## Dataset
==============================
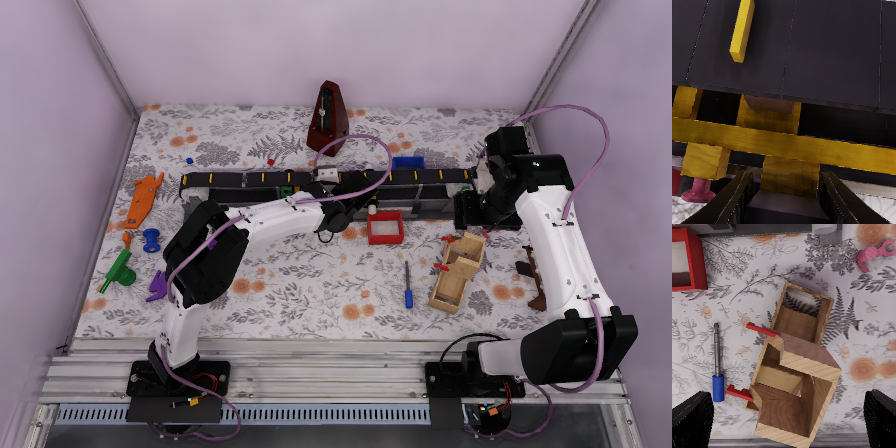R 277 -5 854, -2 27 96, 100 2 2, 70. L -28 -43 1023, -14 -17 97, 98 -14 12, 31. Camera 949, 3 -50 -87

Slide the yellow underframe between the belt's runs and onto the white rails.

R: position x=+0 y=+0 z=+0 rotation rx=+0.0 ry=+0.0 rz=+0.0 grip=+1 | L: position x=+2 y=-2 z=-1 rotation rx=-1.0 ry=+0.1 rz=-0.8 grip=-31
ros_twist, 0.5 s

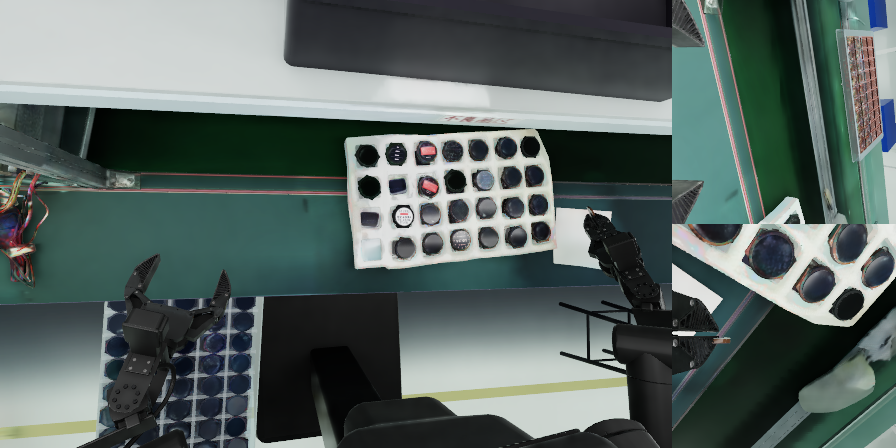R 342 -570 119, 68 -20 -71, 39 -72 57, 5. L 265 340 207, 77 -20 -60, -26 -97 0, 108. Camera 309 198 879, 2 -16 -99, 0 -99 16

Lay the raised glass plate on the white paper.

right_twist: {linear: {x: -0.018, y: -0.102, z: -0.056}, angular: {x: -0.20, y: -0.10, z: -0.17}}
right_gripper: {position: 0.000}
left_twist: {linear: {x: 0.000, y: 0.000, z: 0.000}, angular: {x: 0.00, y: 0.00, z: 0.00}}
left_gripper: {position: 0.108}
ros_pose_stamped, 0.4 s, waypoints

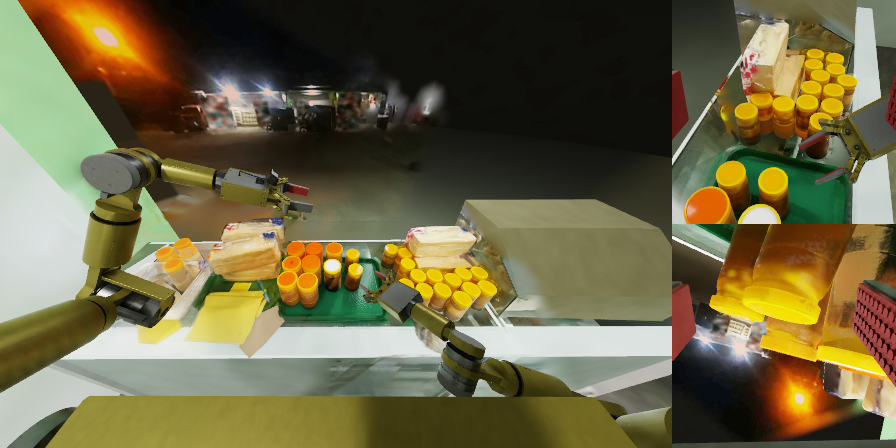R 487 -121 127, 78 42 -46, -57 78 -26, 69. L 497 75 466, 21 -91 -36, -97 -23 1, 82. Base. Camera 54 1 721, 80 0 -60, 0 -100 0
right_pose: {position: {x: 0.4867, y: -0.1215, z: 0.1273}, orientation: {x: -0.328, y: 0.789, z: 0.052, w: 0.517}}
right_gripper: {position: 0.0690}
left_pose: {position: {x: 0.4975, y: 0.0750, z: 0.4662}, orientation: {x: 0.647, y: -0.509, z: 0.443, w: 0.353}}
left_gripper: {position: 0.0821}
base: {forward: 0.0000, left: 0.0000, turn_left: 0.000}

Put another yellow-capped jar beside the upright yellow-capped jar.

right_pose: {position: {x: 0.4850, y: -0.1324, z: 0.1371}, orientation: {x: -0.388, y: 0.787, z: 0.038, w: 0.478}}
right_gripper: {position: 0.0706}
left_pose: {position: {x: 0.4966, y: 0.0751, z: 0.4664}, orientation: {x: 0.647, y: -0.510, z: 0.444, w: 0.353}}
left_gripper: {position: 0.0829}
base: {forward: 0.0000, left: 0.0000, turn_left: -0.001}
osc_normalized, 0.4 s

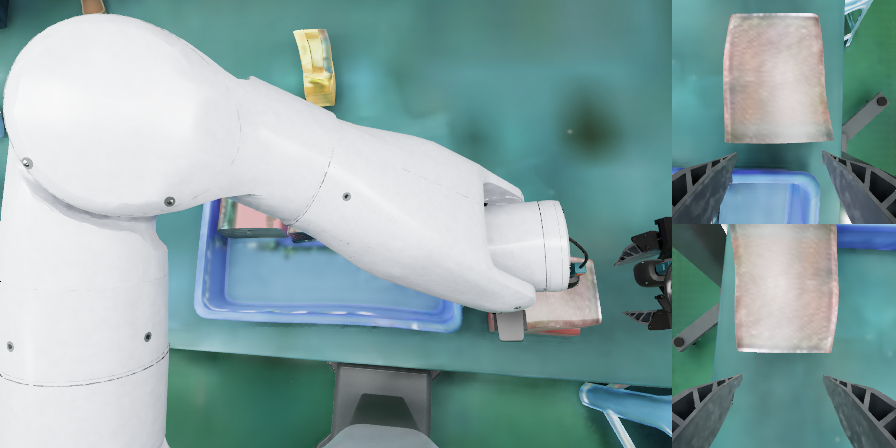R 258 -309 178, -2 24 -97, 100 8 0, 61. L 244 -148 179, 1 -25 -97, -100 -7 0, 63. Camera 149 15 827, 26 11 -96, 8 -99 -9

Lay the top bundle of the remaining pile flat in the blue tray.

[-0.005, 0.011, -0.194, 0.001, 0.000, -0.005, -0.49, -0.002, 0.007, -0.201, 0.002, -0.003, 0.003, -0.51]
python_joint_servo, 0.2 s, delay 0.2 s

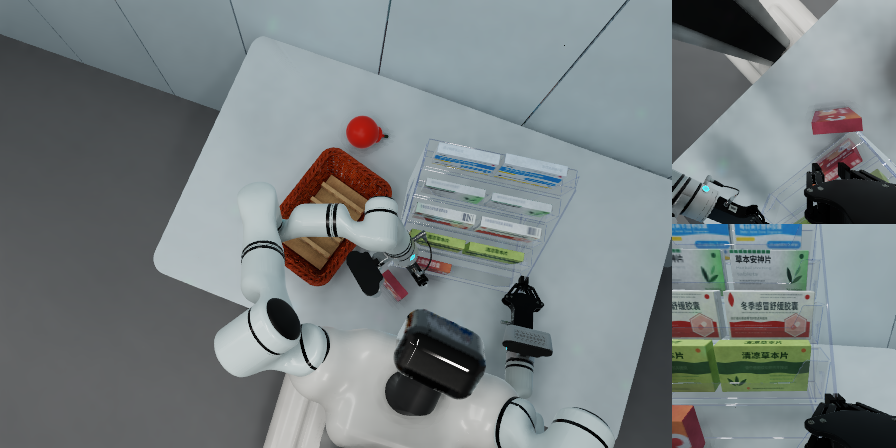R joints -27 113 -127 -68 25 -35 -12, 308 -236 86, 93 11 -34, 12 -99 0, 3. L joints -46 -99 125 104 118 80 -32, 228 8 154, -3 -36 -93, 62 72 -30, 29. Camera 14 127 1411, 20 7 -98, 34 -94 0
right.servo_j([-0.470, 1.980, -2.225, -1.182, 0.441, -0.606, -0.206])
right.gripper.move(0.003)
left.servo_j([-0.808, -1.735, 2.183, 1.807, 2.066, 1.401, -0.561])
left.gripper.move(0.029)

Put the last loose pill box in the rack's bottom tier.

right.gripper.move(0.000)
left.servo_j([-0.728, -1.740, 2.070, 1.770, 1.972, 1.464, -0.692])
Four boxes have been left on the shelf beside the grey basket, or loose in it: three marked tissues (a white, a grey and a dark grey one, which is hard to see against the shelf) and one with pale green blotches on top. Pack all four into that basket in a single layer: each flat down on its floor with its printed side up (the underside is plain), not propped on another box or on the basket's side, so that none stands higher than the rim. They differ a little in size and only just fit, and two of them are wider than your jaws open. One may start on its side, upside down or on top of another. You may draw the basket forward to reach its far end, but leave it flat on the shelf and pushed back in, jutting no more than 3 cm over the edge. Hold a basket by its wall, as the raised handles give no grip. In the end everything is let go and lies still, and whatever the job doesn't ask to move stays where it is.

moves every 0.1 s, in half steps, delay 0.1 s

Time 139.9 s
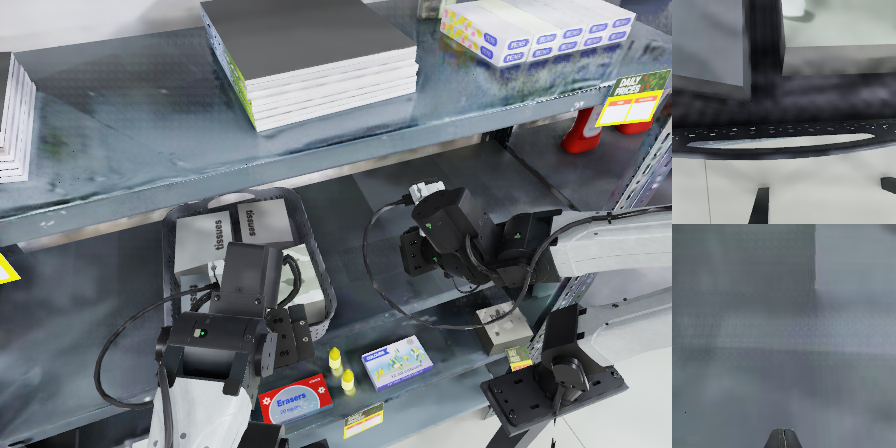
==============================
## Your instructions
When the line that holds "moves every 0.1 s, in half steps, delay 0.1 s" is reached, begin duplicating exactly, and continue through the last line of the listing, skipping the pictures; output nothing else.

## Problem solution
moves every 0.1 s, in half steps, delay 0.1 s

Time 139.9 s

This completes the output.